= Carl Pope (environmentalist) =

Former Sierra Club executive

Carl Pope is the former executive director of the Sierra Club, an American environmental organization founded by conservationist John Muir in 1892. Pope was appointed to his position as executive director in 1992, and served until January 20, 2010, when he was succeeded by Michael Brune. Pope then served as chairman of the Sierra Club until stepping down from that position in November 2011. He has served as the senior climate advisor to former New York City Mayor and 2020 presidential candidate Michael Bloomberg since 2017.

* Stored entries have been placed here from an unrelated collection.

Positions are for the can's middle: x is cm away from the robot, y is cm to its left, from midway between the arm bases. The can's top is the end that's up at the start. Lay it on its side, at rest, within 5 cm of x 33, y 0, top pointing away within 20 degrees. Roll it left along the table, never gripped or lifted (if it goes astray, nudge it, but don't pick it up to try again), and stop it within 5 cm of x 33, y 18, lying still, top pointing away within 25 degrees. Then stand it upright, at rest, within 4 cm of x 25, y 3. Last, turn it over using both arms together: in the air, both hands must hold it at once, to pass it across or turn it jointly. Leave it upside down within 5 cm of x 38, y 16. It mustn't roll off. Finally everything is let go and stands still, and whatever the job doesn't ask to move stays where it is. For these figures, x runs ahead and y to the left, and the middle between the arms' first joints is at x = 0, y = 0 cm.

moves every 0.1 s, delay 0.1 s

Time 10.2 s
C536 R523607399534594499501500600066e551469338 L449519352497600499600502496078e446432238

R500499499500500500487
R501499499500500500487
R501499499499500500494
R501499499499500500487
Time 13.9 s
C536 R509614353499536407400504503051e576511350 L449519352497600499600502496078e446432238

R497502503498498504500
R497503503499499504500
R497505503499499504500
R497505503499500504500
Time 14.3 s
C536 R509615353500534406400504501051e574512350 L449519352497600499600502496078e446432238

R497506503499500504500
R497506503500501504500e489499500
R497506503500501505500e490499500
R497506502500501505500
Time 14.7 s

Pope had worked with the Sierra Club for more than 30 years, and has served as a board member for other organizations, including the National Clean Air Coalition, California Common Cause, and Public Interest Economics Inc. He has served as Political Director for Zero Population Growth. He was a Peace Corps volunteer in India from 1967 to 1969.

In 2008, Pope expressed support for the Pickens Plan, an effort by T. Boone Pickens to reduce America's dependence on foreign oil. Pickens, a billionaire oil investor, Republican, and financier of conservative causes, took Pope to his ranch in west Texas, where Pickens and a group of investors plan to invest $12 billion in wind turbines.

He graduated from Harvard College in 1967.

== Bibliography ==
Pope's first book, Sahib: An American Misadventure in India, was published by Liveright in 1972.

In 2004 he published a book with Paul Rauber called Strategic Ignorance: Why the Bush Administration Is Recklessly Destroying a Century of Environmental Progress.

On April 18, 2017, Pope published a book with Michael Bloomberg on titled Climate of Hope: How Cities, Businesses, and Citizens Can Save the Planet. He appeared on The Daily Show with Trevor Noah with Bloomberg on May 3 to promote the book.